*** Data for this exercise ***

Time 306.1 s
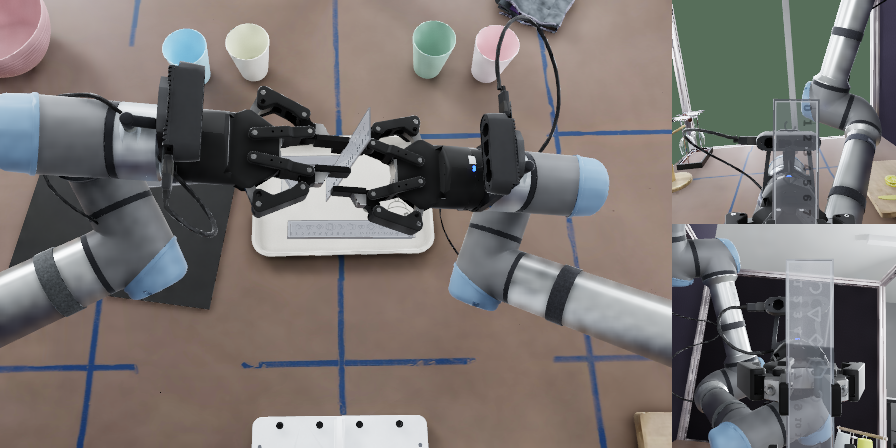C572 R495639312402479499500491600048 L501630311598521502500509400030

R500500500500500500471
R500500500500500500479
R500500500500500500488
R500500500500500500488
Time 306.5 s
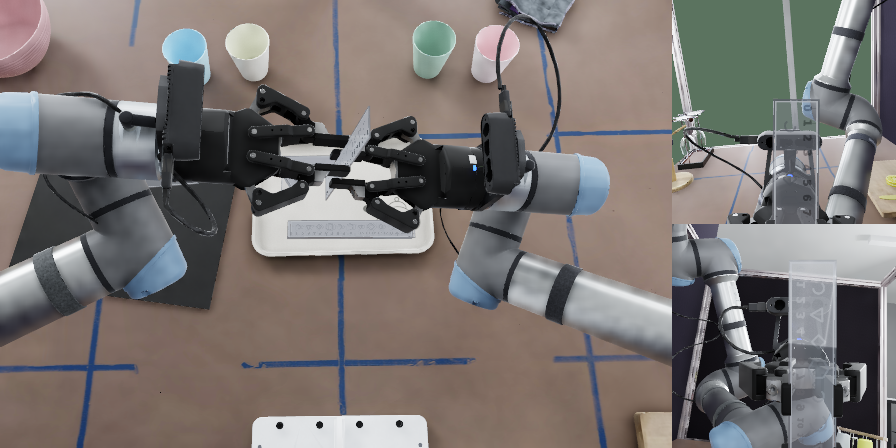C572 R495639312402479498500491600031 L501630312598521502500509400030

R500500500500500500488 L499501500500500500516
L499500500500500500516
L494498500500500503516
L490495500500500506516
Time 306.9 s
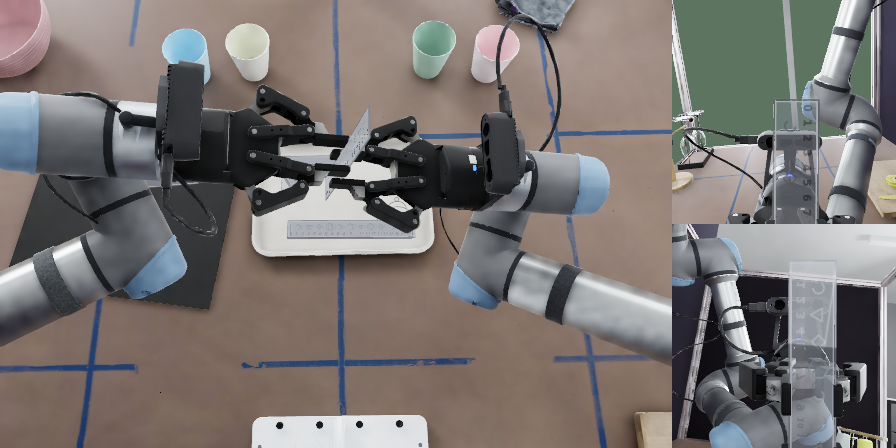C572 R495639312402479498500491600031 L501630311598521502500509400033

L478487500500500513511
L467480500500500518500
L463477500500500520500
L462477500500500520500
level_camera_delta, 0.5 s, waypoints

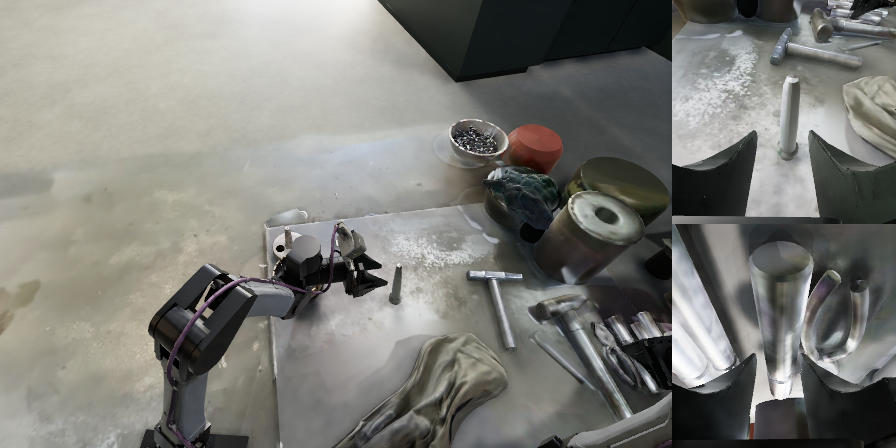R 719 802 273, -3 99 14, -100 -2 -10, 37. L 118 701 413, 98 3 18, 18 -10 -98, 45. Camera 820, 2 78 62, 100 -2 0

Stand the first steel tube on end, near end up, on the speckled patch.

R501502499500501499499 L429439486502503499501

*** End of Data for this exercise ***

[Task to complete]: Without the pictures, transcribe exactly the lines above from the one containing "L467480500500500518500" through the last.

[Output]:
L467480500500500518500
L463477500500500520500
L462477500500500520500
level_camera_delta, 0.5 s, waypoints

R 719 802 273, -3 99 14, -100 -2 -10, 37. L 118 701 413, 98 3 18, 18 -10 -98, 45. Camera 820, 2 78 62, 100 -2 0

Stand the first steel tube on end, near end up, on the speckled patch.

R501502499500501499499 L429439486502503499501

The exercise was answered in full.